We were essentially debating tipping points in media coverage. Tonight I got my answer. I live in Detroit. The Detroit Free Press headlines in the local paper TODAY included these gems.
“GM to furlough all US plants for 9 weeks.” Sales down 49% in Q1. Won’t make June 1st debt payment. Thousands to lose wages and rely on state unemployment (which is already well over 12%).
(Note to the US: Michigan has been in a technical recession for eight years, not one like the rest of the country).
“Anxiety over Chrysler’s fate runs high. Health care, plant closings, pay concerns as April 30th deadline draws near.”
After repeated “Let’em go bankrupt” rants from cable TV pundits and polls show 75% of Americans don’t seem to care if their companies fail .
“Governor Granholm: Bailed out banks suffocating. Chrysler: Who knew that bailing out the banks would mean that they would kill the auto industry?” said Granholm.
“Cash-for-Clunkers plans run into competing legislation.” (Turns out that even though the Big 3, the UAW and environmentalists are all behind this bill, “foreign automakers are strongly opposed” and it’s holding up because they want US tax dollars to help them even though they’ve been subsidized for decades by their own governments.)
So, an industry that created the middle class and is now desperately trying to re-invent itself is being held hostage by banks that care only about liquidating an industry, an event that will have enormous shockwaves on the economy. And people, good, decent hard-working people, and businesses have pulled together in a time of crisis in this, the most favored of punching bag cities to pull through together.
(When GM could no longer afford to sponsor the Detroit Tigers Fountain for $2 million dollars, Little Caesar’s Pizza and Detroit Tigers owner Mike Ilitch, who had offers from foreign car companies, declined and has donated the sponsorship to all Big Three automakers in a show of solidarity for the love of a city that apparently the whole country reviles.)

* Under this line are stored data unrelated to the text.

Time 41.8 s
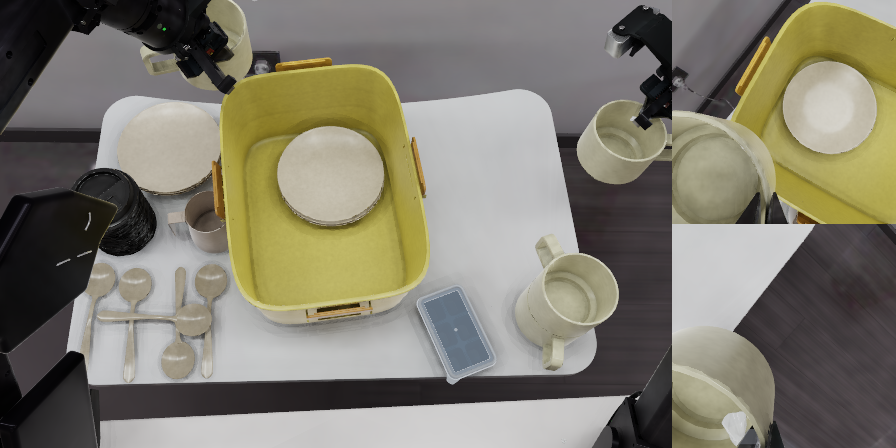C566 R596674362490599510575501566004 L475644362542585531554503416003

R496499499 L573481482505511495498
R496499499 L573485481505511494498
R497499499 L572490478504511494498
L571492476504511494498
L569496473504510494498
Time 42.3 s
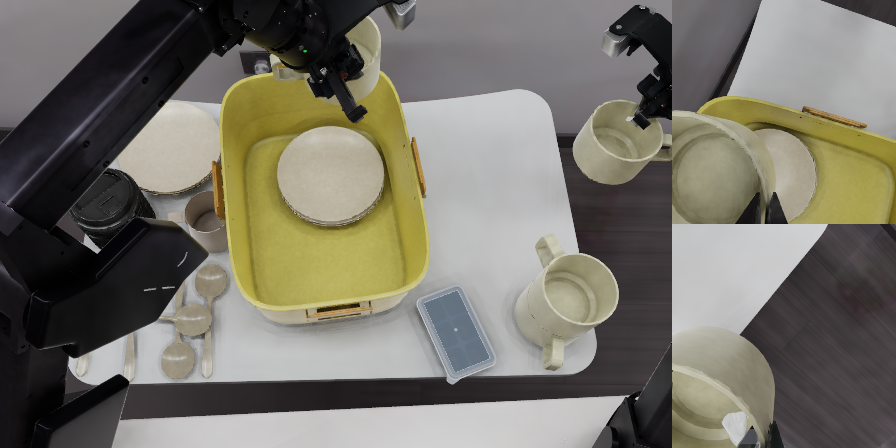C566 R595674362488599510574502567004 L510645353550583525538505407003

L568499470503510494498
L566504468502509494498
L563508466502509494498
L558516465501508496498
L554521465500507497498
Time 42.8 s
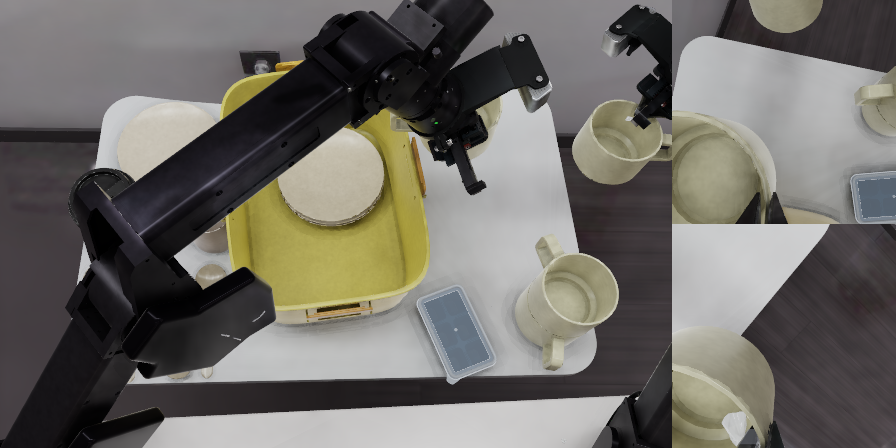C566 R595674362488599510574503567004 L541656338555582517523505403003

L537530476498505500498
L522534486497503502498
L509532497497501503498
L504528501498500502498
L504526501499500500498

We’re now eight days and counting from the Katrina-like slow motion collapse of a state – and real human suffering will be a consequence. (Chrysler’s deadline is May 1st, but we all know the domino effect with suppliers and the other Big Two.)

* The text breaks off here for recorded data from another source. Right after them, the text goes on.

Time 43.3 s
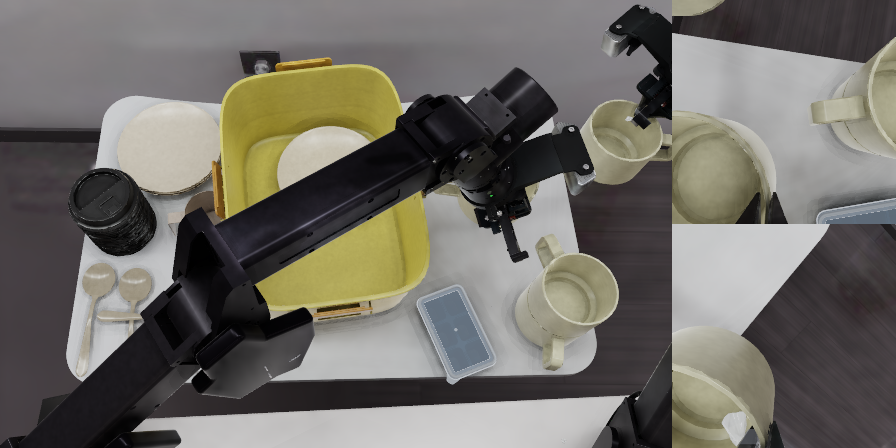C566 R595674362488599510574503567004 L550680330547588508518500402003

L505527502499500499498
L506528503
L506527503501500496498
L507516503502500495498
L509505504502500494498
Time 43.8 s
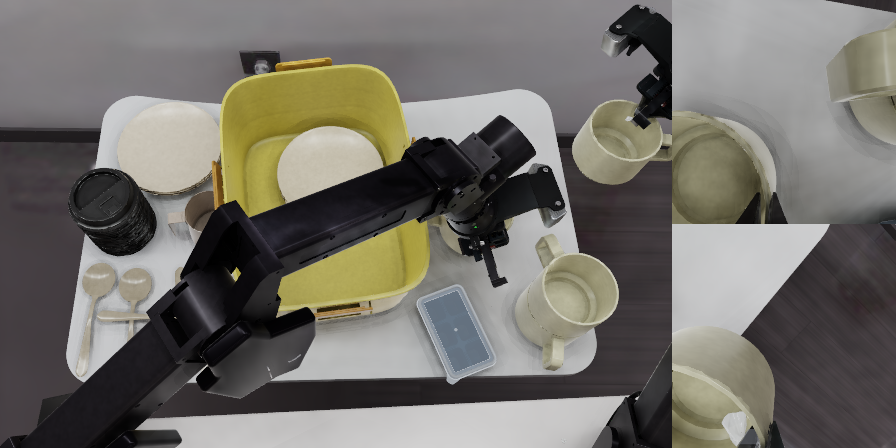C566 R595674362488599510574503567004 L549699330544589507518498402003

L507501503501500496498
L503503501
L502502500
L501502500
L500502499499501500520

So after a good 40 minutes on Rachel Maddow’s show on the torture memo reporting (courtesy of our beloved Carl Levin), I was beyond shocked that the next story was devoted to ridiculing the perfect 0-16 record of the Detroit Lion’s football team and the fact that the team had changed its mascot design a bit to “be meaner.”
Not eight days until auto Armageddon, no rallying cry to maintain the manufacturing base in our country, no concern for the legacy of the autoworkers who lost their lives to form unions to give us a middle class and became the arsenal of democracy during World War II, the same retired folks who stand to lose the lion’s share of their pension and health care. Hell, even Arnold Schwarzenegger was here this week and said he believed that Detroit was not far behind in building the advanced technology to meet even California’s emission standards and deserved the government’s help to get there.
But just eight days from collapse, we got ripped because our football team totally sucks. Ouch, my friend Rachel. There are real people here who are hurting in ways the rest of the country hasn’t yet seen (and we don’t want them to). That was a kick in the gut to a player down on the field. I’m sure you didn’t intend it that way, but someone from Detroit had to say “ouch.”
And I can’t help but think my point about media oxygen and tipping points just may have some merit.